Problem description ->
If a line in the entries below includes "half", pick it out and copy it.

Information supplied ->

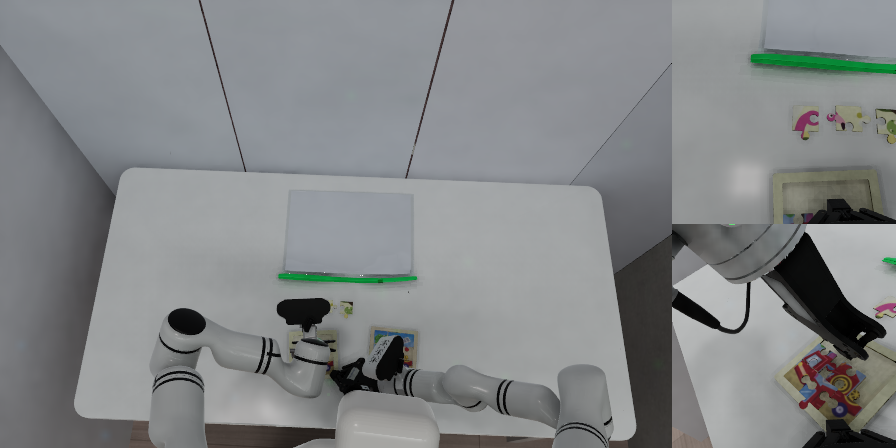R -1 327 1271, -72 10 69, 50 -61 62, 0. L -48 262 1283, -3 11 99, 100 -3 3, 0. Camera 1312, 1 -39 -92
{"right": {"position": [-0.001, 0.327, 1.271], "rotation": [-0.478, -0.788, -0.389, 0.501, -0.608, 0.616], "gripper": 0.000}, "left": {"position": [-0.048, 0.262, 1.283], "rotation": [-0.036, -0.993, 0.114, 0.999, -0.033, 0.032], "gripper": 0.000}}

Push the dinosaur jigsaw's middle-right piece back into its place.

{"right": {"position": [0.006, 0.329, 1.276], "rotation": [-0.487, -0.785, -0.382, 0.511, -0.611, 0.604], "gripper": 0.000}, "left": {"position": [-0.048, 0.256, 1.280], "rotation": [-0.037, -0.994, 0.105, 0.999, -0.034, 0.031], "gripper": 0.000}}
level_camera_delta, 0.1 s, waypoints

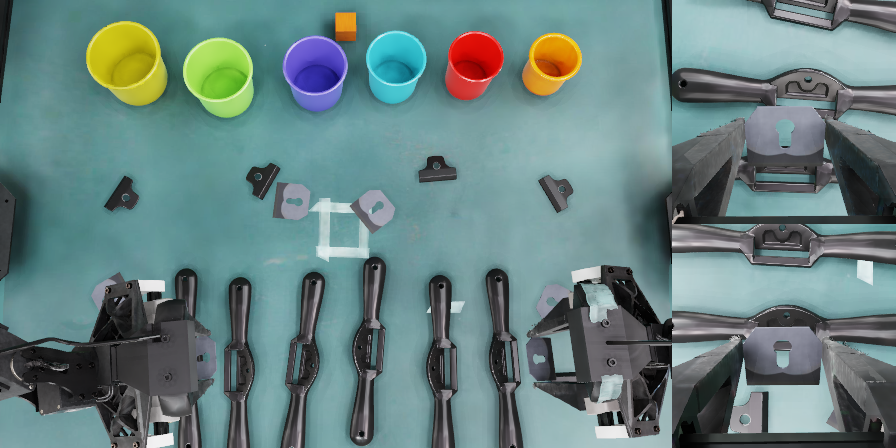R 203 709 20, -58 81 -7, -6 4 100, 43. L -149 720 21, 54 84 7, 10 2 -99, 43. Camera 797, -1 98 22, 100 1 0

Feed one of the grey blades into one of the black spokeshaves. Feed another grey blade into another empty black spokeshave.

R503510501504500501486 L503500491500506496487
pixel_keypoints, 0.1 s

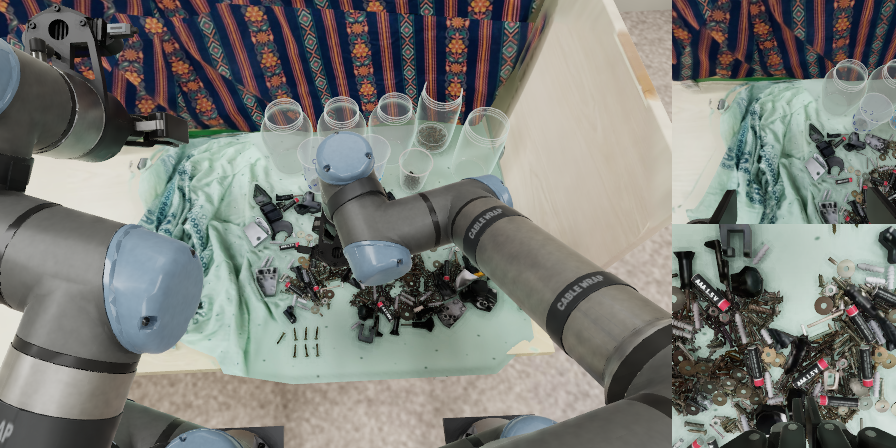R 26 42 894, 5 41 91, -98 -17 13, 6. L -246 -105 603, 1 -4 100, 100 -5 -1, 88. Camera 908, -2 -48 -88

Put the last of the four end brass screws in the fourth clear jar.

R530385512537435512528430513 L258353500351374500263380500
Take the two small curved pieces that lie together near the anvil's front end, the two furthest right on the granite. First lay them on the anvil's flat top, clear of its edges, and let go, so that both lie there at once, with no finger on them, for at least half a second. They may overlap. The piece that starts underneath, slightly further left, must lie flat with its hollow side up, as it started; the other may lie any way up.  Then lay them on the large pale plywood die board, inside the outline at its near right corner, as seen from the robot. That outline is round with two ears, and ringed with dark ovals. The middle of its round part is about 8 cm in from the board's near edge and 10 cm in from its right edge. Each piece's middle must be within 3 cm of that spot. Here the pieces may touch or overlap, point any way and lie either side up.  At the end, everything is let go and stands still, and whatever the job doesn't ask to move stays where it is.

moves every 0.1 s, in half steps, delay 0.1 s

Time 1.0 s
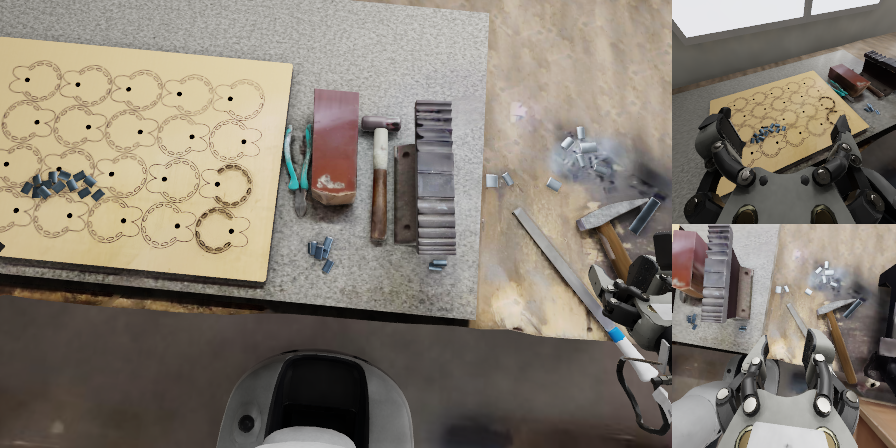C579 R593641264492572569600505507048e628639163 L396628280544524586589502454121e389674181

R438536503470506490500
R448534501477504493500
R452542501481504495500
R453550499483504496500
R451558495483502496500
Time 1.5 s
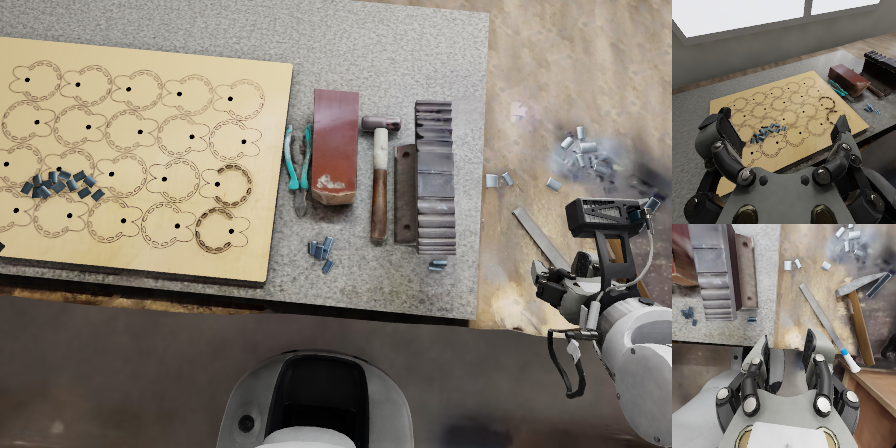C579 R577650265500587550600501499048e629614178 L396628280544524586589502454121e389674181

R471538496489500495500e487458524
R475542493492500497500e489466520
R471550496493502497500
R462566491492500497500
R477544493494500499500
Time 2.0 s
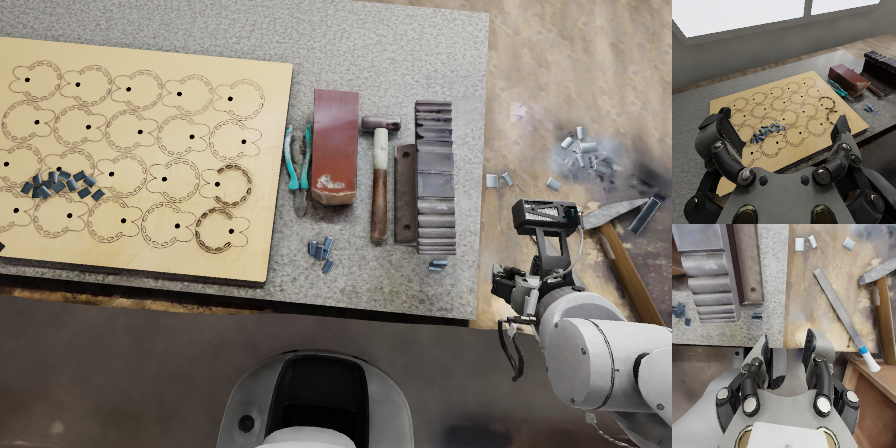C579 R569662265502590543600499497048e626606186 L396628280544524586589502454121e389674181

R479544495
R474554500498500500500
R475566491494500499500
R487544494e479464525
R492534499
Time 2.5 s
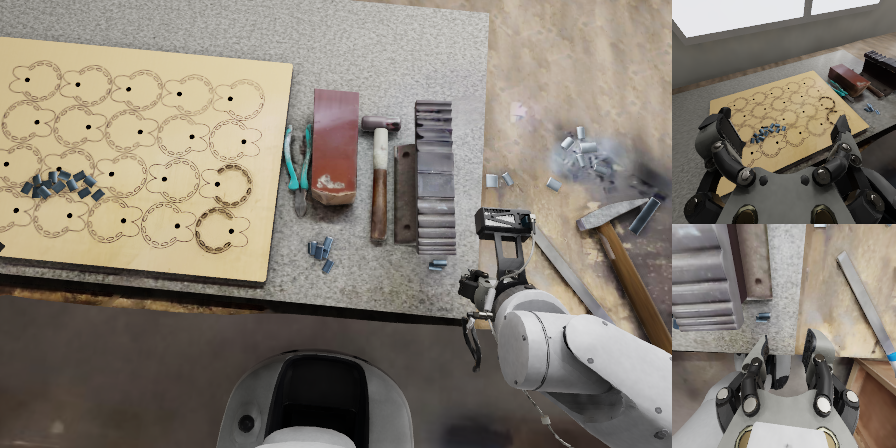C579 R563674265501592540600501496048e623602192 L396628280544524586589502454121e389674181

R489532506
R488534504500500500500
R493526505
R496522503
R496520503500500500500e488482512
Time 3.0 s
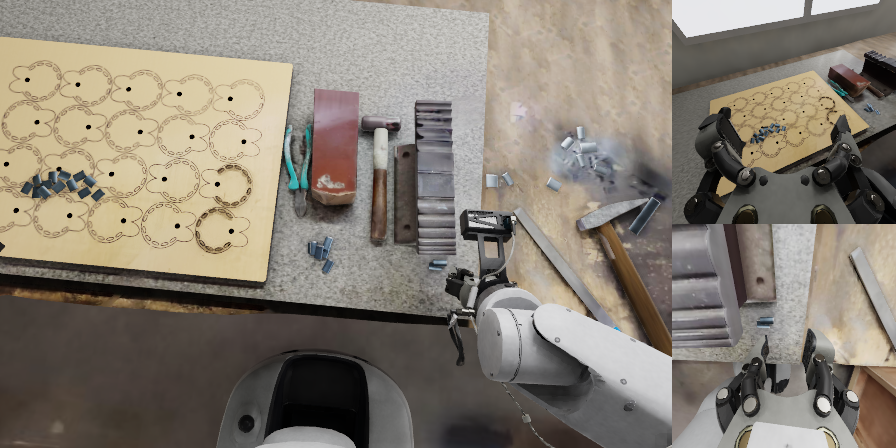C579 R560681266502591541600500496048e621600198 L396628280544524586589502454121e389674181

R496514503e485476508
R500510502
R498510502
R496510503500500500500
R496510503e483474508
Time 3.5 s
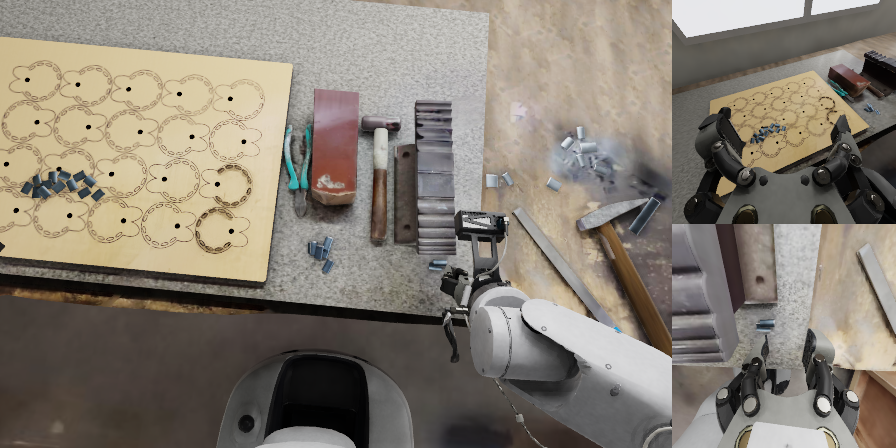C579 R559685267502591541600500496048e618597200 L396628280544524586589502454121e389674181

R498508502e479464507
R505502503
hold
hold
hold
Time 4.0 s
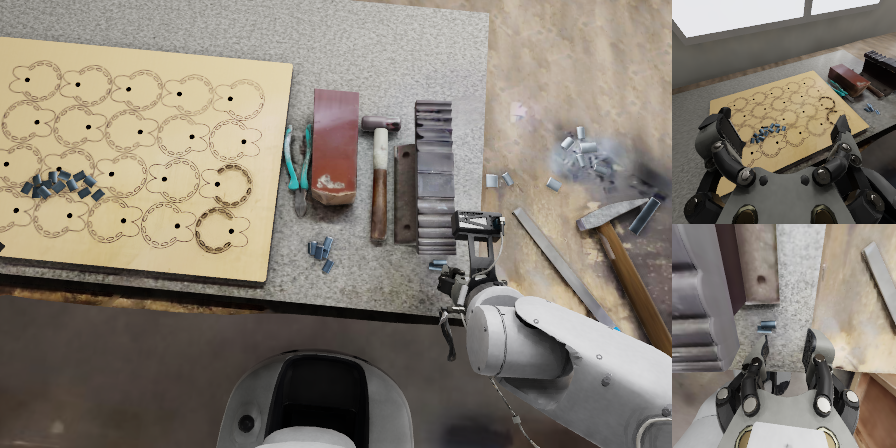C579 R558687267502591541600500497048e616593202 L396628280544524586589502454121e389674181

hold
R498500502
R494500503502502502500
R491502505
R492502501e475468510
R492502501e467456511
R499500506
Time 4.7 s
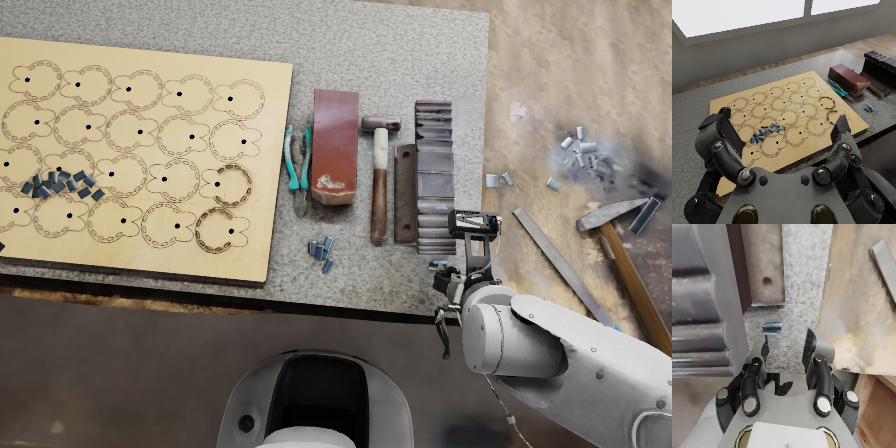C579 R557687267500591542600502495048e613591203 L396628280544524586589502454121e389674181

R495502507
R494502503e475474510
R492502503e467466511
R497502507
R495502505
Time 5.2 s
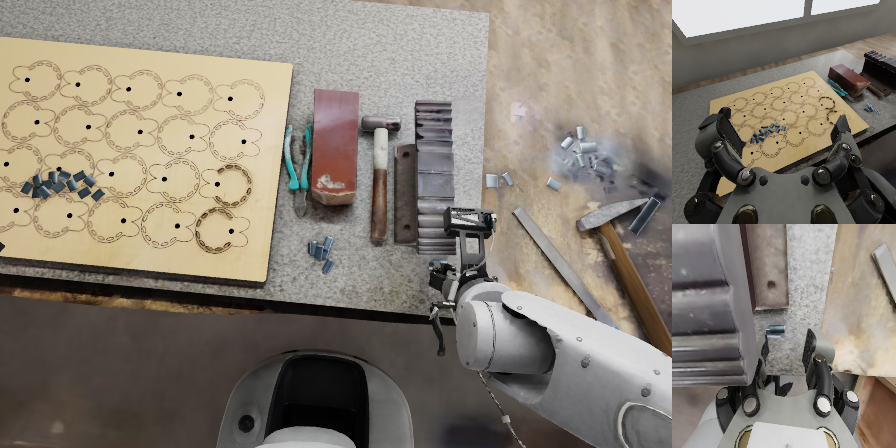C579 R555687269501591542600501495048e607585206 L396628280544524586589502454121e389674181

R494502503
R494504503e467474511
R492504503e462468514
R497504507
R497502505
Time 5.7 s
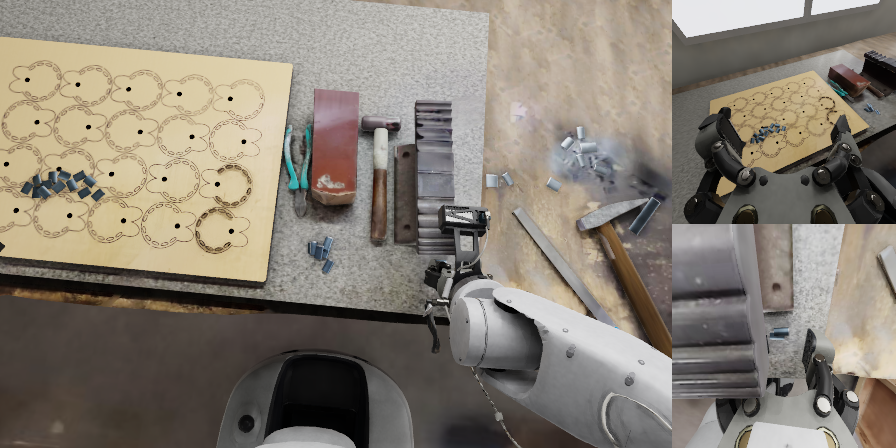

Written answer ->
Take the two small curved pieces that lie together near the anvil's front end, the two furthest right on the granite. First lay them on the anvil's flat top, clear of its edges, and let go, so that both lie there at once, with no finger on them, for at least half a second. They may overlap. The piece that starts underneath, slightly further left, must lie flat with its hollow side up, as it started; the other may lie any way up.  Then lay them on the large pale plywood die board, inside the outline at its near right corner, as seen from the robot. That outline is round with two ears, and ringed with dark ovals. The middle of its round part is about 8 cm in from the board's near edge and 10 cm in from its right edge. Each piece's middle must be within 3 cm of that spot. Here the pieces may touch or overlap, point any way and lie either side up.  At the end, everything is let go and stands still, and whatever the job doesn't ask to move stays where it is.
moves every 0.1 s, in half steps, delay 0.1 s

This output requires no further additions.